Vancouver – For the third year in a row, most British Columbians are in favour of relying on red light cameras to capture speeding vehicles, a new Research Co. poll has found.

Find the full data set here

In the online survey of a representative provincial sample, 70% of British Columbians approve of the use of speed-on-green intersection cameras, while 24% disapprove and 5% are undecided.

Support for speed-on-green cameras is highest among women (74%), British Columbians aged 55 and over (77%) and residents of Vancouver Island (74%). Most voters who supported the BC New Democratic Party (NDP) (76%), the BC Liberals (74%) and the BC Green Party (65%) in the last provincial election are also in agreement.

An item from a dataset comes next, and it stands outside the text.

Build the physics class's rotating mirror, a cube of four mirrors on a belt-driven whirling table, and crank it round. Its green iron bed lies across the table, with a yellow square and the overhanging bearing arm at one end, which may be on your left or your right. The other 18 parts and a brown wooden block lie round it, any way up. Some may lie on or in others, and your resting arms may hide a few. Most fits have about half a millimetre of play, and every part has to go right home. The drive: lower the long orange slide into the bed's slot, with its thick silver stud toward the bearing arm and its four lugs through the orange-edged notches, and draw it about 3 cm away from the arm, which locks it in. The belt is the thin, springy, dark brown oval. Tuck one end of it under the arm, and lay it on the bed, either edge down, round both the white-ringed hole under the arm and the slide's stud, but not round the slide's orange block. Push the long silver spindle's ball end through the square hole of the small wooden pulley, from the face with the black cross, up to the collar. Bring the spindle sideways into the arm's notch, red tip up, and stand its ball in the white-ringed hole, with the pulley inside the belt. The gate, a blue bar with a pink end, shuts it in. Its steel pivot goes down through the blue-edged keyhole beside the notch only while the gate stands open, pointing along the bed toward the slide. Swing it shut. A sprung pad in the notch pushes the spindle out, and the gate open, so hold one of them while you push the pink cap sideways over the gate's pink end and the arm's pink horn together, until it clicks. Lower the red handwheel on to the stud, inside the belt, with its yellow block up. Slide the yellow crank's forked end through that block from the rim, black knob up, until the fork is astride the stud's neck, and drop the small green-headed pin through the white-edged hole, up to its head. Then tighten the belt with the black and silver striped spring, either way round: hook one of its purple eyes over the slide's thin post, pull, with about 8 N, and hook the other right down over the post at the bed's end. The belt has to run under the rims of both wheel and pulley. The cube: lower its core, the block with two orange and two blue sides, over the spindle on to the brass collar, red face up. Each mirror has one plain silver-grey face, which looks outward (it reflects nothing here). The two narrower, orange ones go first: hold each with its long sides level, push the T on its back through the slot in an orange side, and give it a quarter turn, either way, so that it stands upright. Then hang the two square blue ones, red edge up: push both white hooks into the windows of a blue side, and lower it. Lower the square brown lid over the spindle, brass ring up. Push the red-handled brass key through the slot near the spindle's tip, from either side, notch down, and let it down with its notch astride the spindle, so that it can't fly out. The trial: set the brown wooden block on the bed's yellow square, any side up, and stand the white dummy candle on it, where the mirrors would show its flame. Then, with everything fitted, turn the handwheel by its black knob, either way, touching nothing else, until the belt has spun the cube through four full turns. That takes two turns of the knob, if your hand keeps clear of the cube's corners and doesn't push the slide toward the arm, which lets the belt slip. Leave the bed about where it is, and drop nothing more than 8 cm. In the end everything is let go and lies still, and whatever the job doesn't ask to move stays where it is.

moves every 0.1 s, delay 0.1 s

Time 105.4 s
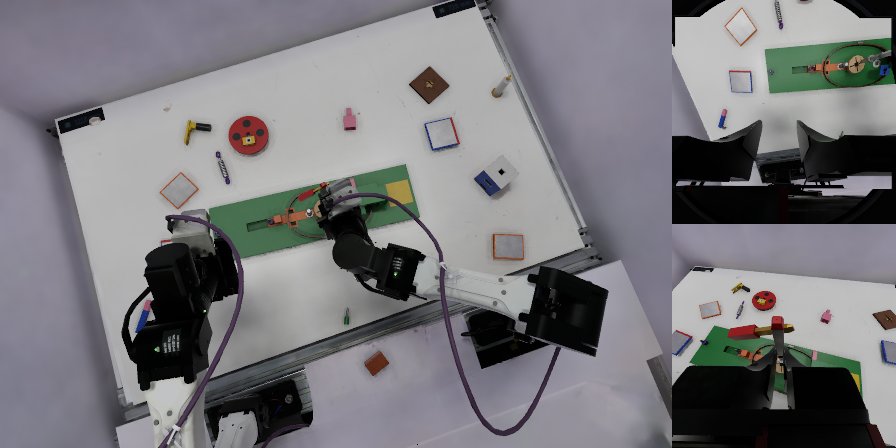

Speed-on-green cameras are red light cameras that also capture vehicles that are speeding through intersections. Public backing for the use of this specific type of automated speed enforcement stood at 70% in a Research Co. survey conducted in 2018 and 68% in a poll conducted in 2019.

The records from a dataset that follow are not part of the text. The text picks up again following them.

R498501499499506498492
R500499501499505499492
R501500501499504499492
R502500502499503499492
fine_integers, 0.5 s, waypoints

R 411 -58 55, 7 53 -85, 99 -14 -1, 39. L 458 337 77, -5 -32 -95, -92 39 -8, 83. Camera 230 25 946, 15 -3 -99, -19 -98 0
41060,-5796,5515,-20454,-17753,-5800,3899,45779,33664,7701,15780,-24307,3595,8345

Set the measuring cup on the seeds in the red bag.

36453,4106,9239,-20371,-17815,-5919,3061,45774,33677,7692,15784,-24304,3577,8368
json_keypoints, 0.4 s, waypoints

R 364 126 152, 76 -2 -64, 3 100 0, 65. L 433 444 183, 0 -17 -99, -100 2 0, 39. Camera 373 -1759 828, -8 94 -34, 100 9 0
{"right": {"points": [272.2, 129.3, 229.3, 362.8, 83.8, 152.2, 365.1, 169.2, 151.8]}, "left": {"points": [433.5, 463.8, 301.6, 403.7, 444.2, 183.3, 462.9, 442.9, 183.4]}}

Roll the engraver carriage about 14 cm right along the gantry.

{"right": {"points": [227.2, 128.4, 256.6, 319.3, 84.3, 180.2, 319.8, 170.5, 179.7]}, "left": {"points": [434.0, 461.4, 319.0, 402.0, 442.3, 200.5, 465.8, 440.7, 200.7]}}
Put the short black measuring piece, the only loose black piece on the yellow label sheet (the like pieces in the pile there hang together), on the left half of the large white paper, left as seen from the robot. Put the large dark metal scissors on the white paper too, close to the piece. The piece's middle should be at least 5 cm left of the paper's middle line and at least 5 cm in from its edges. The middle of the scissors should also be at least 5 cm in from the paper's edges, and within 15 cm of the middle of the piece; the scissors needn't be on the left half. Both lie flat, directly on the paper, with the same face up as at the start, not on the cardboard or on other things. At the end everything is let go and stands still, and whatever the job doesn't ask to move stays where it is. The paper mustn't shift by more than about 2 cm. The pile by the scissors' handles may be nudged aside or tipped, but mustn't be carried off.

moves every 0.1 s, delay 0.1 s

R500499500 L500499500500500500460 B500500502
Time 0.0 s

“British Columbians have been consistent in their overall analysis of automated speed enforcement,” says Mario Canseco, President of Research Co. “In the specific case of speed-on-green cameras, there is little difference between drivers (70%) and non-drivers (71%).”

Automated speed enforcement works by using cameras or sensors to pick up a vehicle speeding. A ticket is then issued to the owner of the vehicle. Driver’s license points are not issued as the driver of the vehicle cannot be identified.

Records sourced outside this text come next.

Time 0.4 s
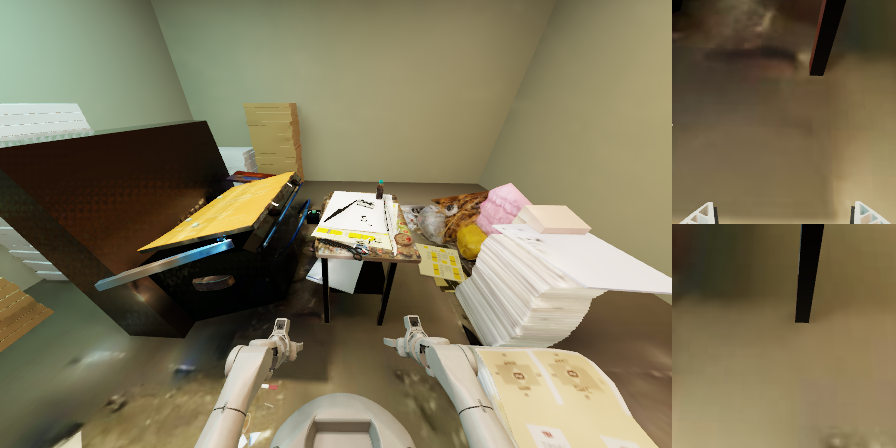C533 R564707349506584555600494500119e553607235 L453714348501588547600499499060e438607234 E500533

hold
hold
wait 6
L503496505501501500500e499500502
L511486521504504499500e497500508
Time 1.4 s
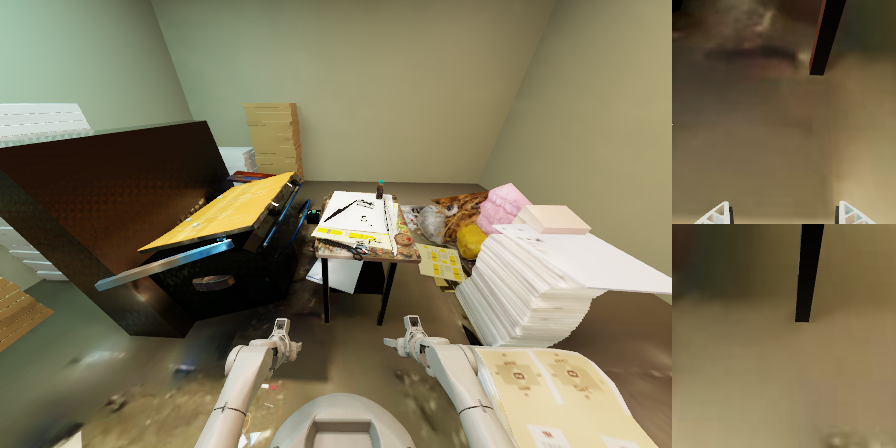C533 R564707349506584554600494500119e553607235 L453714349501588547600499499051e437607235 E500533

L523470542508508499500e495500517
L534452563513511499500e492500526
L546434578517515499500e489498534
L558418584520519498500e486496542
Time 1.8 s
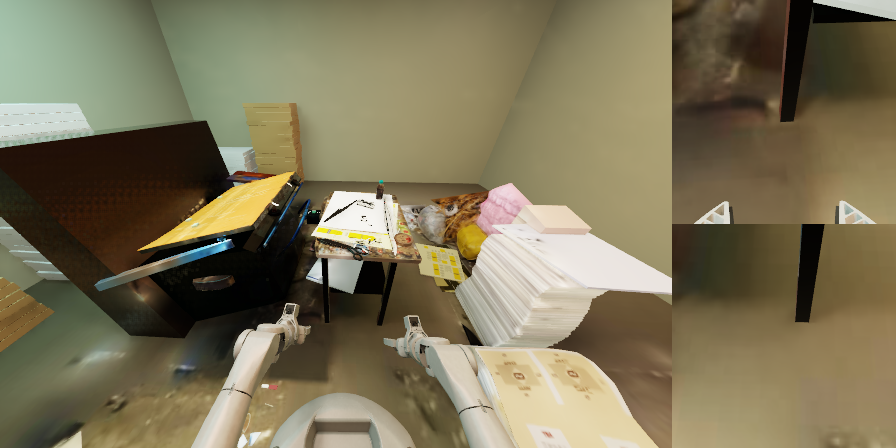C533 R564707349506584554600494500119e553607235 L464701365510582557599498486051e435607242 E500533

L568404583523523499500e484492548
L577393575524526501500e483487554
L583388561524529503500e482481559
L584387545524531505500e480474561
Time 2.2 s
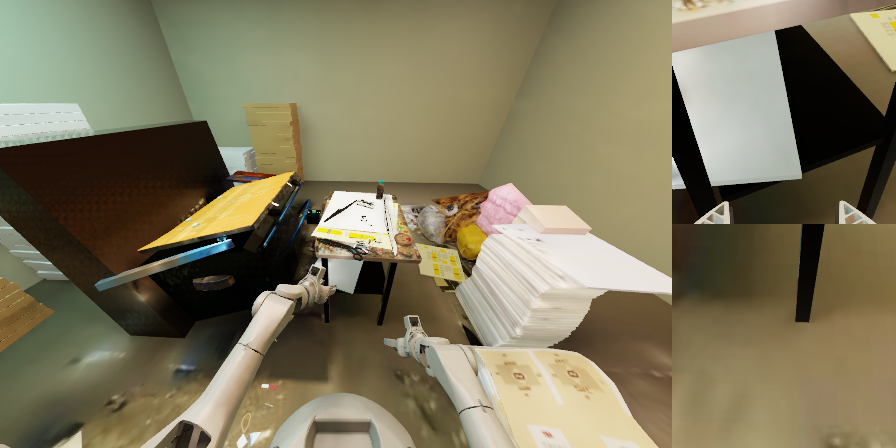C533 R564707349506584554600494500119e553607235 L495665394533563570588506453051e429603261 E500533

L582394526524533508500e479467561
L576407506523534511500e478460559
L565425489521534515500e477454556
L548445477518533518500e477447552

More than two thirds of British Columbians also approve of the use of two other types of automated speed enforcement: fixed speed cameras, or cameras that stay in one location and measure speed as a vehicle passes (71%, +2 since 2019) and mobile speed cameras, which can be moved from place to place and measure speed as a vehicle passes (68%, +5 since 2019).

Almost three-in-five British Columbians (58%, +6 since 2019) are in favour of point-to-point speed enforcement, which uses cameras at two or more distant points on a road. The average speed of vehicles that pass between points is calculated and tickets are issued to vehicles whose average speed over the distance was excessive.

Methodology:
Results are based on an online study conducted from June 13 to June 15, 2020, among 800 adults in British Columbia. The data has been statistically weighted according to Canadian census figures for age, gender and region in British Columbia. The margin of error—which measures sample variability—is +/- 3.5 percentage points, nineteen times out of twenty.